Historically, when looking for ways to maintain a program or an organization, philanthropy tends to focus exclusively on funding programmatic work. As we all know, this is essential to a well-functioning organization. However, if what the philanthropy community is really after — and we should be — is creating sustainable movements, we must broaden our scope. Moving an organization beyond surviving to thriving takes an extra step and an investment in capacity building.
When I began having conversations about capacity building with folks years ago, one of the first things they would say is that capacity building is a good way to prevent burnout, but it was on the back burner — an “extra” or “added bonus.” What I explained then was capacity building goes far beyond keeping folks from the brink of exhaustion. It’s not an “extra,” it’s an imperative.
Why Capacity Building?
Capacity building takes the focus of an organization’s success beyond how they can be successful today and carries it into the future. Investments in capacity building give organizations the space to learn, grow and fulfill their mission over time. When we make investments in capacity building, we are opening ourselves up to the big picture. We are seeing beyond the immediate needs of an organization or field and investing in an organization’s health and longevity.
Capacity building comes in many forms, including support around fundraising and development, organizational sustainability, financial management, leadership transition and development, strategic communications, legal services and much more. Receiving this kind of support is what allows promising new ideas for social change to grow into a movement.
How Do I Know It Can Work?
We know supporting organizations at this level works because we have done it. Over the course of 10 years, my organization has awarded 90 U.S. organizations more than 200 capacity building grants — an investment of nearly $12 million. In particular, our fund focused on advancing immigrant rights has used capacity building to strengthen grantees and the field.

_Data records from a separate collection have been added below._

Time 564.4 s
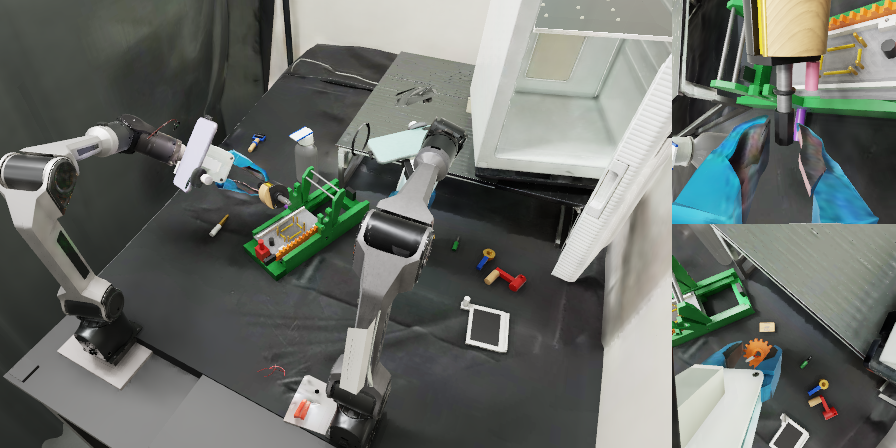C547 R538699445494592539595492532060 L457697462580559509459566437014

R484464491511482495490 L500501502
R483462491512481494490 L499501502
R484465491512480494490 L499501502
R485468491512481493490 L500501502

Between 2011 and 2016, the average median revenue of our immigrant-rights grantees grew annually by 8%. What’s more, the number of individual donors grew by 17%, pointing to the diversification of funding revenue and the emphasis on building a wider base. Additionally, the cash reserves of the grantees increased to six months on average, helping groups better navigate revenue cycles.

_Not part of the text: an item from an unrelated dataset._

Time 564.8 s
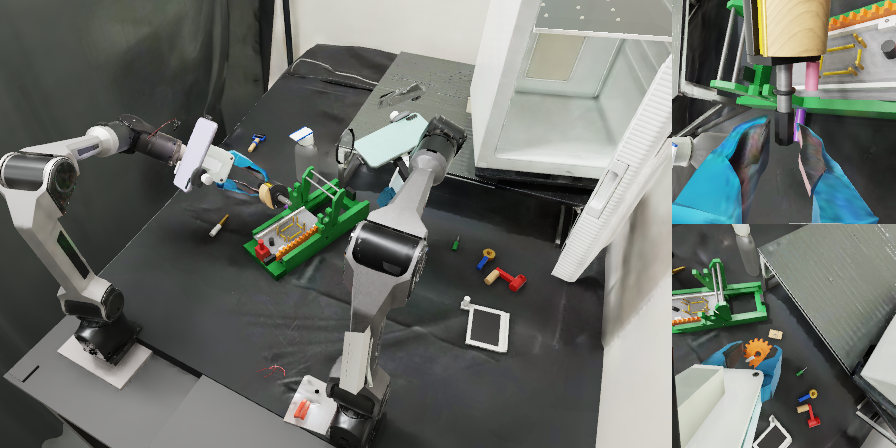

This is just one example of how capacity building can support organizations working to tackle some of the most controversial and entrenched issues of our time. By investing in the capacity of organizations, we can eradicate the fear that an organization won’t make it beyond year five and we can actualize a shift in the philanthropic space.
Here are just a few ways to create a strong organizational capacity:
Invest in leadership.
Investing in strong leaders is investing in strong organizations. Moreover, when funders make investments in leadership a priority, it opens the conversation about who these leaders are. Are we investing in leaders who represent the population they wish to serve? Are we empowering the next generation to use their voices? All of these considerations matter.
Commit to the long game.
It is important to remember that capacity building isn’t a one-and-done investment. Capacity building, just like any other kind of funding, must be revisited over time. Perhaps in their first five years, an organization needed guidance regarding leadership development. At year five, their needs for long-term success have probably changed and evolved. By committing to the long game, you can ensure that you’re providing organizations what they need when they need it.
Don’t overlook the ‘small’ stuff.
Investing in the administrative skills required to run organizations, such as financial management, project management and human resources support, may seem like an afterthought, but it’s those kinds of skills that allow organizations to rise to the next level. They shape narratives, hone fundraising skills and diversify revenue investments.
Investing in organizational capacity translates into building entire fields and creates lasting movements. To create the movements we all want to see, we must view capacity building as a continuous and necessary tool in the long-term strategy.